Ogni anno il 17 ottobre viene celebrata la giornata internazionale per l’eliminazione della povertà, promossa dal Consiglio d’Europa fin dal 1992. Questa data è stata scelta dopo che padre Joseph Wresinski, un sacerdote francese che fondò il Movimento per i diritti umani “ATD Quarto Mondo”, si riunì nella piazza del Trocadero a Parigi insieme ad altri 100mila difensori dei diritti umani proprio il 17 ottobre del 1987. Il loro scopo era di esortare l'umanità ad unirsi per far rispettare i diritti umani e riuscire quindi a sradicare la povertà che attanaglia milioni di persone nel mondo.
Luca Fortunato con bambino
Foto di Gianluca Cornacchia
Queste ricorrenze sono utili solo se diventano l’occasione per mettere a fuoco il dramma di tante persone povere. Abbiamo chiesto un quadro sulla situazione attuale a Luca Fortunato, responsabile della Capanna di Betlemme a Chieti che ospita decine di persone emarginate. Luca inoltre va in strada regolarmente con un gruppo di volontari per incontrare i senza fissa dimora e raccoglie le domande di aiuto di tante famiglie e persone in difficoltà.

Chi sono i poveri oggi?

«Sicuramente c’è una povertà economica che è sotto gli occhi di tutti: siamo in un Paese in recessione, con un’inflazione che fa aumentare i costi. Ne deriva uno stato un impoverimento economico nettissimo, considerando il fatto che gli stipendi non sono aumentati. Lo vediamo dalle richieste che ci arrivano: ci son tante persone che non riescono ad arrivare alla fine del mese, non riescono ad accedere ai servizi necessari, molti non ce la fanno a comprare il materiale scolastico per i figli e non riescono a garantire un aiuto ai bambini per i compiti. Stiamo parlando anche di famiglie di ceto medio, che prima non avevano questa difficoltà. Di conseguenza questa povertà ricade sui bambini che non possono accedere alle attività extrascolastiche e che non riescono a frequentare in modo sereno la scuola dell’obbligo».

Hai visto un aumento della povertà in questo ultimo periodo?

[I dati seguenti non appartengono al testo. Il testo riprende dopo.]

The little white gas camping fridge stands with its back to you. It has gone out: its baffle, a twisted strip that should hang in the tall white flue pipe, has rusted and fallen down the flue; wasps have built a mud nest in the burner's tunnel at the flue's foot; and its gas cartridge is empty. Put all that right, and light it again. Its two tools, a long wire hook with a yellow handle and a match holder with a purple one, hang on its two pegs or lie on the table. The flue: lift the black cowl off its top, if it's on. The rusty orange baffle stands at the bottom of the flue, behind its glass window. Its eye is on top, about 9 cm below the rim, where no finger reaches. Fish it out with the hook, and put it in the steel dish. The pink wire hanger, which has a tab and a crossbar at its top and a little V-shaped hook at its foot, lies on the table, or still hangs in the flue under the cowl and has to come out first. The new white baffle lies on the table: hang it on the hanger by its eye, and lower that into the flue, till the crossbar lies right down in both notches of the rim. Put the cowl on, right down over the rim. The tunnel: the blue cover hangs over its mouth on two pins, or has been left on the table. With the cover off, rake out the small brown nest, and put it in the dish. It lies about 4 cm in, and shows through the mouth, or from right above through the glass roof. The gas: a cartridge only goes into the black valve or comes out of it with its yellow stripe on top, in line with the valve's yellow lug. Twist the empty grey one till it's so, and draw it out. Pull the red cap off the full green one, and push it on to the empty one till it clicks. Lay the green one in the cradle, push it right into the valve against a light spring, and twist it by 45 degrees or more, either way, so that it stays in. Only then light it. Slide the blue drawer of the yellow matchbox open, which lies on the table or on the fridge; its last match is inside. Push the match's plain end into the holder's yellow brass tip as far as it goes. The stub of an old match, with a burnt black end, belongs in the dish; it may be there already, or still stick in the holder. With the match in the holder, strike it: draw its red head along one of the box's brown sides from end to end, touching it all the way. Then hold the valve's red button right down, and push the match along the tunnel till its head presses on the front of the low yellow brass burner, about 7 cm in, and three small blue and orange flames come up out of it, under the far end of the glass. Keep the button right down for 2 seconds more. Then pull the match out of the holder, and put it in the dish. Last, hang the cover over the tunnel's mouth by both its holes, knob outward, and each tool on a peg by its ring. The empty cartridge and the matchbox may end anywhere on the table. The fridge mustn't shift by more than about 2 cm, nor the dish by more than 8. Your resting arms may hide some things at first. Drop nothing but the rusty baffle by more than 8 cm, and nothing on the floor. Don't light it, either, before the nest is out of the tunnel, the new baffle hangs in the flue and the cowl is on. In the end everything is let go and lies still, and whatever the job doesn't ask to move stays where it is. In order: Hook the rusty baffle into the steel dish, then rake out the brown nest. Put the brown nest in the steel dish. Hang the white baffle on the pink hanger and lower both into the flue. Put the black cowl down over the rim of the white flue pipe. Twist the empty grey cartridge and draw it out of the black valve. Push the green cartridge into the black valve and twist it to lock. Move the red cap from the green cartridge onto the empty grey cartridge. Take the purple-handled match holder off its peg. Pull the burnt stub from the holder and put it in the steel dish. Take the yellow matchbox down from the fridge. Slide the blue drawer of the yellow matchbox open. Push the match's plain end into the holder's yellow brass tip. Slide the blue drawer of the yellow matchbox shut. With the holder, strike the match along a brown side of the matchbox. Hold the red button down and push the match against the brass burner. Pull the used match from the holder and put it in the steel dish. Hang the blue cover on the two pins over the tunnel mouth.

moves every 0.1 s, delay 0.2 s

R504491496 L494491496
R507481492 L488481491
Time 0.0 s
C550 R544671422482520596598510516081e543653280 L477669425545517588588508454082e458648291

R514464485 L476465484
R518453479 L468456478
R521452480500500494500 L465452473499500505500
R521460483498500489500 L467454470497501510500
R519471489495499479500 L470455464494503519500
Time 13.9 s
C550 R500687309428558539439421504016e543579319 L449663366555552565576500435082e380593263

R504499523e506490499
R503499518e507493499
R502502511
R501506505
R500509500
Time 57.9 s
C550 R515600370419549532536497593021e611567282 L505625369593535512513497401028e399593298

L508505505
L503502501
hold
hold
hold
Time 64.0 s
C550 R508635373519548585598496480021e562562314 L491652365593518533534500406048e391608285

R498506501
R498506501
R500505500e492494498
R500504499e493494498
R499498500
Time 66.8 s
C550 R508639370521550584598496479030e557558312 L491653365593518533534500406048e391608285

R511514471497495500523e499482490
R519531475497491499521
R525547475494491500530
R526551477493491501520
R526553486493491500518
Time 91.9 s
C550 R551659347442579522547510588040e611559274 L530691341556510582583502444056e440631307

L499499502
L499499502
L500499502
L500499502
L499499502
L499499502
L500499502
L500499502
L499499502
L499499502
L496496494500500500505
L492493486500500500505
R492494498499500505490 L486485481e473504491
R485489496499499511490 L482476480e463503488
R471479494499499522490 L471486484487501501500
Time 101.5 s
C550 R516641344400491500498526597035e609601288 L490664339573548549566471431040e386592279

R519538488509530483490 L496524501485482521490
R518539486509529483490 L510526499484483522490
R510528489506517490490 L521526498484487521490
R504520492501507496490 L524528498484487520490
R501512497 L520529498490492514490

«Sì, l’abbiamo notato soprattutto negli ultimi mesi, da quando, lo scorso luglio, hanno interrotto gli ammortizzatori sociali per migliaia di famiglie e non sono stati sostituiti da proposte di lavoro o da altri ammortizzatori. Già dal 1° agosto abbiamo notato una caduta: alcune famiglie non riescono a pagare le bollette o l’affitto. Tanti nuclei familiari, che beneficiavano di alcuni ammortizzatori sociali, sono scivolati da uno stato di povertà alla miseria». 

Quindi la povertà come mancanza di risorse economiche per i beni necessari e primari…

«Non solo. Quello che noto è che sempre di più si sta diffondendo anche una povertà cronica psicologica: tantissime persone, a causa della pandemia e post-pandemia, hanno sviluppato la convinzione di non potersi più realizzare, di non poter più fare qualcosa, di non poter più sperare, sognare e quindi neanche si mettono in moto per provare a costruire qualcosa di migliore. 
Questa condizione, che secondo me è molto grave, non solo coinvolge il settore degli adulti, soprattutto di chi ha più di 45-50 anni, ma purtroppo colpisce anche le fasce di giovani e giovanissimi. È urgentissimo trovare delle soluzioni per aiutare queste persone a uscire da questa povertà cronica psicologica». 

Perciò bisogna uscire dalla convinzione che la povertà sia principalmente un fattore economico…

«Nell’ascolto e nella relazione di prossimità e di aiuto, soprattutto verso le persone italiane, abbiamo notato una sofferenza psicologica che è il risultato del fatto che viviamo in una società ansiogena, che porta poi a un disagio psicologico e interiore. Questa sofferenza a volte sfocia in una disfunzione psichiatrica, che a sua volta può sfociare in dipendenze patologiche. Gli approcci sociali sono insufficienti perché il Servizio Sanitario Nazionale non riesce a star al passo, mentre invece in prima linea c’è l’associazionismo italiano. Purtroppo ho letto alcune notizie di questi giorni che sottolineano ulteriori tagli al sistema sanitario nazionale».

Il quadro che tu descrivi è drammatico. Dobbiamo rassegnarci a tutto questo o possiamo fare qualcosa? 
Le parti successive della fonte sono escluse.